Pero la otra gran piedra en el zapato vuelve a ser el comportamiento empresarial local. El otro día el dueño de medios Daniel Vila, luego de abjurar televisivamente del apoyo que hizo al macrismo y reivindicar a Máximo Kirchner y a La Cámpora, reclamó las reformas estructurales postergadas, y el clásico: la reforma laboral. La interpretación que cabe es: no se hicieron todos los deberes. Quizás un gobierno peronista, como Menem, pueda hacer lo que la “mala praxis” macrista no logró.
O las declaraciones recientes de Eduardo Eurnekián, advirtiendo severamente que toda profundización de lazos con China sólo generaría mayor pobreza en la Argentina.

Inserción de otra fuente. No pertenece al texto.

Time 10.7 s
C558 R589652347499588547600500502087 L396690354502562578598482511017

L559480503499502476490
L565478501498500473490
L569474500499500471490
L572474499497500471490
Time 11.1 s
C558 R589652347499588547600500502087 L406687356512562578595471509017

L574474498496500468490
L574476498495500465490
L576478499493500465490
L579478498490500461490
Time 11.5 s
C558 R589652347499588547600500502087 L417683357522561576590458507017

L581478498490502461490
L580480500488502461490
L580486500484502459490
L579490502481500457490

Este gran empresario se mete a discutir la política externa argentina, no para buscar salidas y soluciones a la asfixia que ha generado este gobierno al que ha apoyado, sino para oponerse a la posibilidad de abrir nuevas oportunidades de comercio, inversión y financiamiento en un país del cual el propio empresariado saca más recursos de los que pone.

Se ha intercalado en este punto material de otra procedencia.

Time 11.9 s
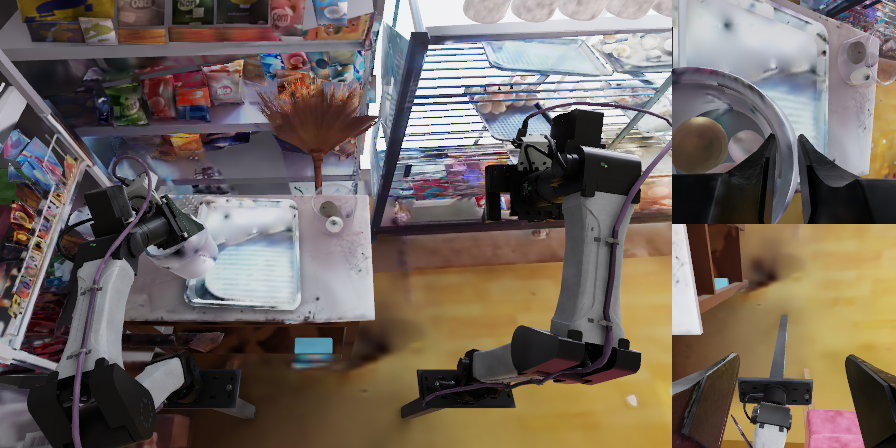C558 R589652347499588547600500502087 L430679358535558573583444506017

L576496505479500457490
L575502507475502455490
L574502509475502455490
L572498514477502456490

Alberto Fernández tiene un discurso y una actitud políticamente conciliadora, dentro de una visión general anclada en un peronismo no neoliberal, y con un fuerte tono de sensatez y razonabilidad económica y social. Es un tono positivo para desmontar prejuicios y destruir “corralitos” mentales en sectores muy influidos por los medios de la derecha.
Pero si no quiere que otorguen el premio consuelo de “Padre de la Democracia 2” después de haberlo volteado de la Presidencia como hicieron con Alfonsín, tendrá que evaluar los límites del consenso con empresas locales tan poderosas como alienadas en relación con su propia realidad económica y social.

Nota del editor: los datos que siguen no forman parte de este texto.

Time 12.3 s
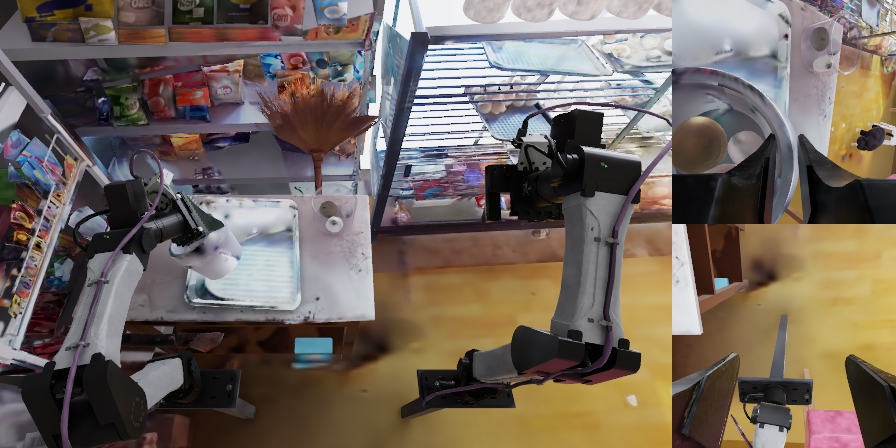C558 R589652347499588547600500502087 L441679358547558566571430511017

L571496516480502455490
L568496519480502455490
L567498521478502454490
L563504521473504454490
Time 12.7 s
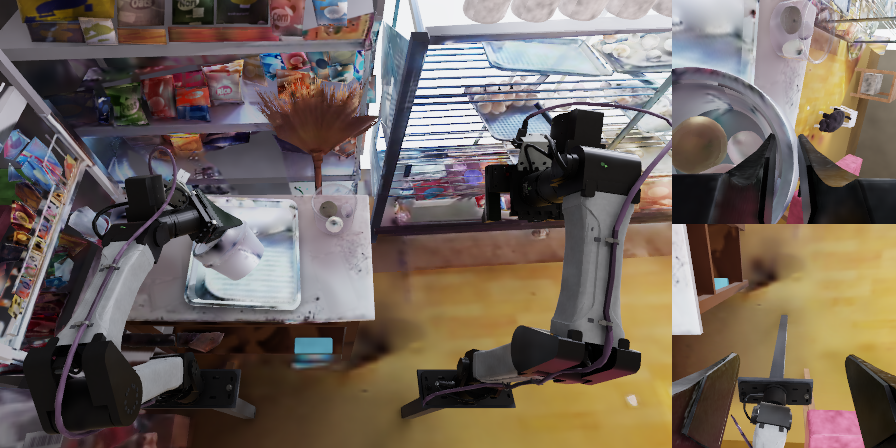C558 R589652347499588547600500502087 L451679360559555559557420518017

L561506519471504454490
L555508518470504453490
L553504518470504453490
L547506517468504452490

Si siguen con el mismo pliego de condiciones fallido de las últimas décadas (contra el Estado y contra los derechos de los trabajadores), si van a reivindicar los “legítimos derechos ganados durante el macrismo” para trabar el relanzamiento de la actividad y el crecimiento, si van a hacer de guardaespaldas locales de países que no le ofrecen absolutamente nada a nuestro país, la verdad es que van a constituir una carga adicional para frenar la recuperación argentina.
Invertir productivamente, innovar tecnológicamente, exportar a mercados no tradicionales, no aparecen por ahora en el diccionario de la alta dirigencia empresaria. Y la responsabilidad social es sólo un slogan publicitario de época.
Hoy, entonces, el pragmatismo consistiría en no confrontar innecesariamente, no alejar a aliados que pueden dar un sustento importante de gobernabilidad, pero estar en disposición a sostener con firmeza los derechos de la sociedad cuando la miopía incurable de ciertas fracciones quiera imponer, de hecho, el autoritarismo de mercado.